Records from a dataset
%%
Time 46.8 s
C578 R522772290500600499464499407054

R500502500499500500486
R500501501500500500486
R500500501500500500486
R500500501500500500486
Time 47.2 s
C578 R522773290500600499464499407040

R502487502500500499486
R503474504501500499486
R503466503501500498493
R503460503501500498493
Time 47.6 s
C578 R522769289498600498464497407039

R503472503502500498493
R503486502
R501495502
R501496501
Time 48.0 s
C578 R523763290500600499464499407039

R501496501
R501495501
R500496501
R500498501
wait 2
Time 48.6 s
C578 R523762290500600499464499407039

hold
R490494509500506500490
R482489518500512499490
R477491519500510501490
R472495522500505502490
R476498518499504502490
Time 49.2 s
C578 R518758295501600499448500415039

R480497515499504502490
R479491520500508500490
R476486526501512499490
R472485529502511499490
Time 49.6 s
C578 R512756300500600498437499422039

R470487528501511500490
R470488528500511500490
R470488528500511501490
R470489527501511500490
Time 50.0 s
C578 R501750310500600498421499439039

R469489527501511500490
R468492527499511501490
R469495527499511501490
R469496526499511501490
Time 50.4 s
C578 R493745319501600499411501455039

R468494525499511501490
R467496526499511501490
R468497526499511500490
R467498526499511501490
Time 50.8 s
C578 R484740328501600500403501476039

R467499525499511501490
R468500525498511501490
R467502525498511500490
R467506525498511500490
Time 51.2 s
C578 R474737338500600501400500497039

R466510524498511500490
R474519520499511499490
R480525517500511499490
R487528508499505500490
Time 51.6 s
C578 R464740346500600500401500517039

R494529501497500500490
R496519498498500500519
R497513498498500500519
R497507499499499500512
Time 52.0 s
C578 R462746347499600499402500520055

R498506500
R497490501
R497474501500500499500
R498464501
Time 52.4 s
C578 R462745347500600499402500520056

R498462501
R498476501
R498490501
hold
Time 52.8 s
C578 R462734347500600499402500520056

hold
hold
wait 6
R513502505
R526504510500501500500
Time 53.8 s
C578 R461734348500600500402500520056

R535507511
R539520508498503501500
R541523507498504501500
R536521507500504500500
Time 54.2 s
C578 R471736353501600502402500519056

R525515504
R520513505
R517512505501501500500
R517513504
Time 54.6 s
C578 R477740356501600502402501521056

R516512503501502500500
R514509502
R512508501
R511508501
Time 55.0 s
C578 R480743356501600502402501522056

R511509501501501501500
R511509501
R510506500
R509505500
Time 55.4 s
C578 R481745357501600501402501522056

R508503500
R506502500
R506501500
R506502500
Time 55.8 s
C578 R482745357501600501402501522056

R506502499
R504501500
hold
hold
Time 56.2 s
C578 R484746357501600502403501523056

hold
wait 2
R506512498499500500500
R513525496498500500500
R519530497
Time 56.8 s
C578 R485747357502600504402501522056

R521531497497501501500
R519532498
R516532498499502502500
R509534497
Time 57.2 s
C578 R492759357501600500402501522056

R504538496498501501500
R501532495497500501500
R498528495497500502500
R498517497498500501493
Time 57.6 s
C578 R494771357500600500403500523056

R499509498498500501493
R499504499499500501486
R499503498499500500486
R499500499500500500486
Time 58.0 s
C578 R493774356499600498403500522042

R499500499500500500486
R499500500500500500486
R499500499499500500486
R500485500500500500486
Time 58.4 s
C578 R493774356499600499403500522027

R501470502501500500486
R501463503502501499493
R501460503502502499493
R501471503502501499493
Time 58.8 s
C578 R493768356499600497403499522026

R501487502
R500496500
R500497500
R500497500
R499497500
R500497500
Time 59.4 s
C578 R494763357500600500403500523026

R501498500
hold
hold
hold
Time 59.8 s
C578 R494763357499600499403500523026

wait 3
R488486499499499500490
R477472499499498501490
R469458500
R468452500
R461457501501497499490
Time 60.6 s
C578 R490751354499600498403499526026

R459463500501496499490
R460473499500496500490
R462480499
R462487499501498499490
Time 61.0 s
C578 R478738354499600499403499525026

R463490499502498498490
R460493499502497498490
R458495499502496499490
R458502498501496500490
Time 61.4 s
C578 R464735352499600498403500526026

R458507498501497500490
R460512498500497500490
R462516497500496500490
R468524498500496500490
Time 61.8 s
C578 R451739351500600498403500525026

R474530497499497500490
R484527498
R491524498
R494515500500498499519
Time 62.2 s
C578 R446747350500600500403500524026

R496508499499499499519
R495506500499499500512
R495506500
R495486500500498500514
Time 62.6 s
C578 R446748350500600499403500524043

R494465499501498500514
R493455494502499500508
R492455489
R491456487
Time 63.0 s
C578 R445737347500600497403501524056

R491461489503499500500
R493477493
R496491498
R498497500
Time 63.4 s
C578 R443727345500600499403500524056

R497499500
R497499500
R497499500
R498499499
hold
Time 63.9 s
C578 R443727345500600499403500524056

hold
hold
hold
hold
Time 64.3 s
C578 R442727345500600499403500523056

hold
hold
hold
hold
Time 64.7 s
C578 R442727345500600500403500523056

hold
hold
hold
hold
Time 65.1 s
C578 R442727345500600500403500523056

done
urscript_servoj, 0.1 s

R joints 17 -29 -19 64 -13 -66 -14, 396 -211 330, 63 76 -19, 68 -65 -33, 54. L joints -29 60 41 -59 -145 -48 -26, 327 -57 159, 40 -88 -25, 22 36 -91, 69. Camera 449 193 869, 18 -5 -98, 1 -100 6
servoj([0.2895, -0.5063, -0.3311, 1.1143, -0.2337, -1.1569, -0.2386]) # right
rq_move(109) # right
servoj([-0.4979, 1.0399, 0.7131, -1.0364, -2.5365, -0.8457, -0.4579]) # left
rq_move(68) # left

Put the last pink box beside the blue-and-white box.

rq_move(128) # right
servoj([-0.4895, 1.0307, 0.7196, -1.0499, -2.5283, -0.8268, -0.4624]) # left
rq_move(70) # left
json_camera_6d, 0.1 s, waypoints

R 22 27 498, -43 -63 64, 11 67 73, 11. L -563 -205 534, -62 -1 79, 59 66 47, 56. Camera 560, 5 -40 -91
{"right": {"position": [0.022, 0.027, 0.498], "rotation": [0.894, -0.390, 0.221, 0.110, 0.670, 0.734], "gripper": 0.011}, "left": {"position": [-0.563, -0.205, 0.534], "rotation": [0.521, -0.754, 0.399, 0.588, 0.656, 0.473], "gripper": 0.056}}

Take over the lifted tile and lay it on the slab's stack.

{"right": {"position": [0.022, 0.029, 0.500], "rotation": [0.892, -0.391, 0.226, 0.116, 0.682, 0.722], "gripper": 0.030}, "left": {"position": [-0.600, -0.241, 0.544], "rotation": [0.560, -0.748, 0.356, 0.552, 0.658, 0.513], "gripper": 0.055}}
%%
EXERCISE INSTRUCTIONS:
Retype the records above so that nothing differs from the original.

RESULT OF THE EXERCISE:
Time 46.8 s
C578 R522772290500600499464499407054

R500502500499500500486
R500501501500500500486
R500500501500500500486
R500500501500500500486
Time 47.2 s
C578 R522773290500600499464499407040

R502487502500500499486
R503474504501500499486
R503466503501500498493
R503460503501500498493
Time 47.6 s
C578 R522769289498600498464497407039

R503472503502500498493
R503486502
R501495502
R501496501
Time 48.0 s
C578 R523763290500600499464499407039

R501496501
R501495501
R500496501
R500498501
wait 2
Time 48.6 s
C578 R523762290500600499464499407039

hold
R490494509500506500490
R482489518500512499490
R477491519500510501490
R472495522500505502490
R476498518499504502490
Time 49.2 s
C578 R518758295501600499448500415039

R480497515499504502490
R479491520500508500490
R476486526501512499490
R472485529502511499490
Time 49.6 s
C578 R512756300500600498437499422039

R470487528501511500490
R470488528500511500490
R470488528500511501490
R470489527501511500490
Time 50.0 s
C578 R501750310500600498421499439039

R469489527501511500490
R468492527499511501490
R469495527499511501490
R469496526499511501490
Time 50.4 s
C578 R493745319501600499411501455039

R468494525499511501490
R467496526499511501490
R468497526499511500490
R467498526499511501490
Time 50.8 s
C578 R484740328501600500403501476039

R467499525499511501490
R468500525498511501490
R467502525498511500490
R467506525498511500490
Time 51.2 s
C578 R474737338500600501400500497039

R466510524498511500490
R474519520499511499490
R480525517500511499490
R487528508499505500490
Time 51.6 s
C578 R464740346500600500401500517039

R494529501497500500490
R496519498498500500519
R497513498498500500519
R497507499499499500512
Time 52.0 s
C578 R462746347499600499402500520055

R498506500
R497490501
R497474501500500499500
R498464501
Time 52.4 s
C578 R462745347500600499402500520056

R498462501
R498476501
R498490501
hold
Time 52.8 s
C578 R462734347500600499402500520056

hold
hold
wait 6
R513502505
R526504510500501500500
Time 53.8 s
C578 R461734348500600500402500520056

R535507511
R539520508498503501500
R541523507498504501500
R536521507500504500500
Time 54.2 s
C578 R471736353501600502402500519056

R525515504
R520513505
R517512505501501500500
R517513504
Time 54.6 s
C578 R477740356501600502402501521056

R516512503501502500500
R514509502
R512508501
R511508501
Time 55.0 s
C578 R480743356501600502402501522056

R511509501501501501500
R511509501
R510506500
R509505500
Time 55.4 s
C578 R481745357501600501402501522056

R508503500
R506502500
R506501500
R506502500
Time 55.8 s
C578 R482745357501600501402501522056

R506502499
R504501500
hold
hold
Time 56.2 s
C578 R484746357501600502403501523056

hold
wait 2
R506512498499500500500
R513525496498500500500
R519530497
Time 56.8 s
C578 R485747357502600504402501522056

R521531497497501501500
R519532498
R516532498499502502500
R509534497
Time 57.2 s
C578 R492759357501600500402501522056

R504538496498501501500
R501532495497500501500
R498528495497500502500
R498517497498500501493
Time 57.6 s
C578 R494771357500600500403500523056

R499509498498500501493
R499504499499500501486
R499503498499500500486
R499500499500500500486
Time 58.0 s
C578 R493774356499600498403500522042

R499500499500500500486
R499500500500500500486
R499500499499500500486
R500485500500500500486
Time 58.4 s
C578 R493774356499600499403500522027

R501470502501500500486
R501463503502501499493
R501460503502502499493
R501471503502501499493
Time 58.8 s
C578 R493768356499600497403499522026

R501487502
R500496500
R500497500
R500497500
R499497500
R500497500
Time 59.4 s
C578 R494763357500600500403500523026

R501498500
hold
hold
hold
Time 59.8 s
C578 R494763357499600499403500523026

wait 3
R488486499499499500490
R477472499499498501490
R469458500
R468452500
R461457501501497499490
Time 60.6 s
C578 R490751354499600498403499526026

R459463500501496499490
R460473499500496500490
R462480499
R462487499501498499490
Time 61.0 s
C578 R478738354499600499403499525026

R463490499502498498490
R460493499502497498490
R458495499502496499490
R458502498501496500490
Time 61.4 s
C578 R464735352499600498403500526026

R458507498501497500490
R460512498500497500490
R462516497500496500490
R468524498500496500490
Time 61.8 s
C578 R451739351500600498403500525026

R474530497499497500490
R484527498
R491524498
R494515500500498499519
Time 62.2 s
C578 R446747350500600500403500524026

R496508499499499499519
R495506500499499500512
R495506500
R495486500500498500514
Time 62.6 s
C578 R446748350500600499403500524043

R494465499501498500514
R493455494502499500508
R492455489
R491456487
Time 63.0 s
C578 R445737347500600497403501524056

R491461489503499500500
R493477493
R496491498
R498497500
Time 63.4 s
C578 R443727345500600499403500524056

R497499500
R497499500
R497499500
R498499499
hold
Time 63.9 s
C578 R443727345500600499403500524056

hold
hold
hold
hold
Time 64.3 s
C578 R442727345500600499403500523056

hold
hold
hold
hold
Time 64.7 s
C578 R442727345500600500403500523056

hold
hold
hold
hold
Time 65.1 s
C578 R442727345500600500403500523056

done
urscript_servoj, 0.1 s

R joints 17 -29 -19 64 -13 -66 -14, 396 -211 330, 63 76 -19, 68 -65 -33, 54. L joints -29 60 41 -59 -145 -48 -26, 327 -57 159, 40 -88 -25, 22 36 -91, 69. Camera 449 193 869, 18 -5 -98, 1 -100 6
servoj([0.2895, -0.5063, -0.3311, 1.1143, -0.2337, -1.1569, -0.2386]) # right
rq_move(109) # right
servoj([-0.4979, 1.0399, 0.7131, -1.0364, -2.5365, -0.8457, -0.4579]) # left
rq_move(68) # left

Put the last pink box beside the blue-and-white box.

rq_move(128) # right
servoj([-0.4895, 1.0307, 0.7196, -1.0499, -2.5283, -0.8268, -0.4624]) # left
rq_move(70) # left
json_camera_6d, 0.1 s, waypoints

R 22 27 498, -43 -63 64, 11 67 73, 11. L -563 -205 534, -62 -1 79, 59 66 47, 56. Camera 560, 5 -40 -91
{"right": {"position": [0.022, 0.027, 0.498], "rotation": [0.894, -0.390, 0.221, 0.110, 0.670, 0.734], "gripper": 0.011}, "left": {"position": [-0.563, -0.205, 0.534], "rotation": [0.521, -0.754, 0.399, 0.588, 0.656, 0.473], "gripper": 0.056}}

Take over the lifted tile and lay it on the slab's stack.

{"right": {"position": [0.022, 0.029, 0.500], "rotation": [0.892, -0.391, 0.226, 0.116, 0.682, 0.722], "gripper": 0.030}, "left": {"position": [-0.600, -0.241, 0.544], "rotation": [0.560, -0.748, 0.356, 0.552, 0.658, 0.513], "gripper": 0.055}}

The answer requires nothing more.